FlourishSarah Skelton is the co-founder and managing director of Flourish, a recruitment agency for the gross sales business.
She began her first enterprise in 2024 aged 46, and is anxious that founders of their 20s could miss out on priceless management and administration abilities which may be finest realized in a conventional work setting.
“It is nice that this present day you’ll be able to arrange a enterprise fairly shortly. However I feel you must have lived experiences to be actually robust at that management piece, which is the fairly essential bit right here,” says London-based Ms Skelton.
She’s the co-founder and managing director of Flourish, a recruitment agency for the gross sales business.
“Additionally whenever you’re rising a enterprise, leaning on folks in a community is de facto necessary.
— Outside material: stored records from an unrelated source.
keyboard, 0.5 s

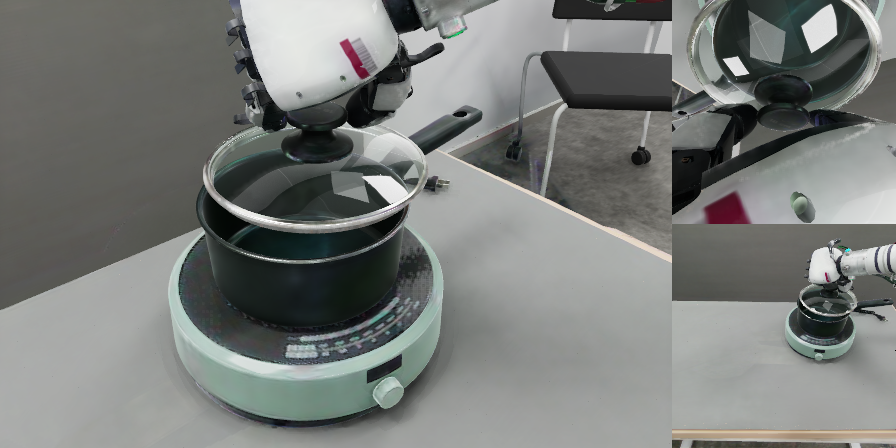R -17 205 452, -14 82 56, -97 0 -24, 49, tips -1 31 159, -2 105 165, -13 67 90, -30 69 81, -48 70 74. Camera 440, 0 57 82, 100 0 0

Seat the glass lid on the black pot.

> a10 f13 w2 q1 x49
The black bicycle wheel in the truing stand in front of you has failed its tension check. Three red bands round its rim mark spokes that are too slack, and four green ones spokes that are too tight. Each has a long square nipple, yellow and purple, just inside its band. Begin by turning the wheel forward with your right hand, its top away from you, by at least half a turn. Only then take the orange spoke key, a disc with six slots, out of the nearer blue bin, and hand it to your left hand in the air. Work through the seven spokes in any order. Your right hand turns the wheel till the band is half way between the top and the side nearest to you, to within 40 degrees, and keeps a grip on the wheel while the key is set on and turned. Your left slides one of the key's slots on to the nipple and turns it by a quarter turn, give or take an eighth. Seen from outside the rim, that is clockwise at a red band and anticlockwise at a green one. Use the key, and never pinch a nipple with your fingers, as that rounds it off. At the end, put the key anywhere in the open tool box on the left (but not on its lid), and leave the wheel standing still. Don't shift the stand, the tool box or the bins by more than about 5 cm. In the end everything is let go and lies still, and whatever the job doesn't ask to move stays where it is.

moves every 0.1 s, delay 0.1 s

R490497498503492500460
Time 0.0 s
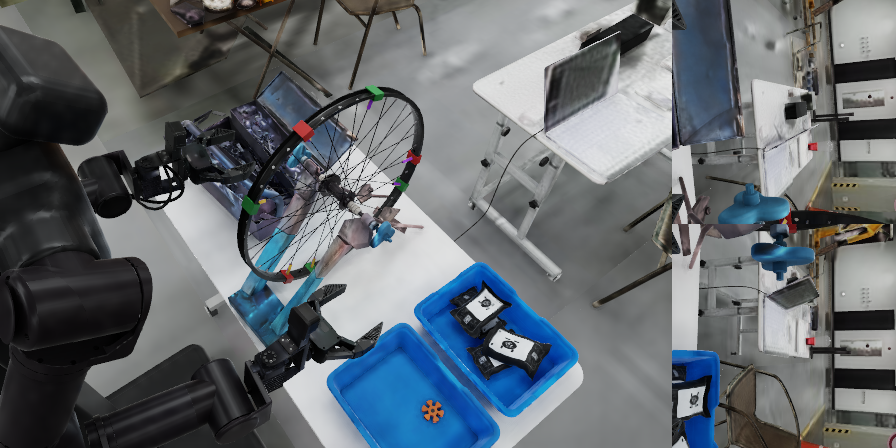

However after all, in case you’re tremendous younger and you are going straight into this, the place’s your community?
She provides: “My community is 25 years of putting candidates, promoting to completely different companies, working throughout completely different international locations. It is actually powerful whenever you’re that younger. How are you aware who to lean on and the place to search out these folks?”